- Born: Frank Tachau 19 October 1929 Braunschweig, Weimar Republic
- Died: 23 July 2010 (aged 80) Sykesville, Maryland, United States
- Occupation: Professor

Academic background
- Alma mater: University of Illinois

Academic work
- Discipline: Political Science
- Notable students: Joel S. Migdal

= Frank Tachau =

American scholar

Frank Tachau (19 October 1929 – 23 July 2010) was an American scholar of German descent.

== Early life and education ==
Frank Tachau was born in Braunschweig into a Jewish family. His father was Paul Tachau and his mother Ilse Tachau.

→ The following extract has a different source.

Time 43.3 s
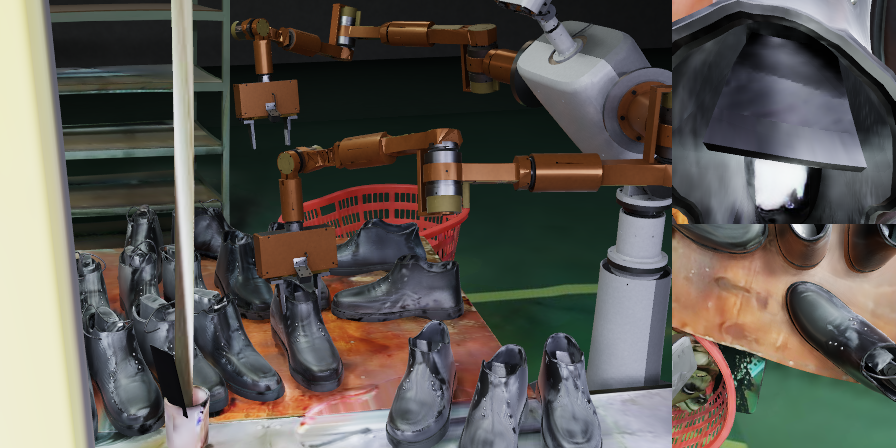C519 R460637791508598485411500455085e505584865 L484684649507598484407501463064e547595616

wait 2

Some members of the family were rabbis involved in German politics. The family moved to the United States in 1936, eventually settling on Chicago's South Side. Tachau graduated from the Hyde Park Academy High School. He graduated with a BSc and eventually obtained an MSc in political sciences from the University of Chicago. His master's thesis focused on the "diplomacy of the Turkish Straits between 1936 and 1946". He received his Ph.D in international relations from the same university in 1958 for a dissertation on Turkish nationalism.

== Academic career ==
His early academic career led him to Purdue and Rutgers universities. From September 1963 to June 1964 he was awarded a Fulbright Fellowship at the University of Ankara. He was called to the University of Illinois Chicago in 1968. There he stayed for the remainder of his career, where on two occasions he acted as chairman of the political science department. He retired from his full-time professorship in 1996 but continued to lecture until 2010.

=== Research ===
He is noted for contributing to a shift in Middle Eastern studies toward a broader comparative focus. He conducted extensive research on the politics in Turkey and the Ottoman Empire; was appointed a visiting professor to several Turkish universities; and mastered both modern Turkish and Ottoman Turkish. The interviews he conducted with members of the Israeli Parliament (Knesset) have been cited in the work of other researchers. His work contributed to the University of Illinois Chicago's engagement with international scholarship, particularly in Middle Eastern studies.

== Personal life ==
Frank Tachau was married and the father of five children. He died on 23 July 2010.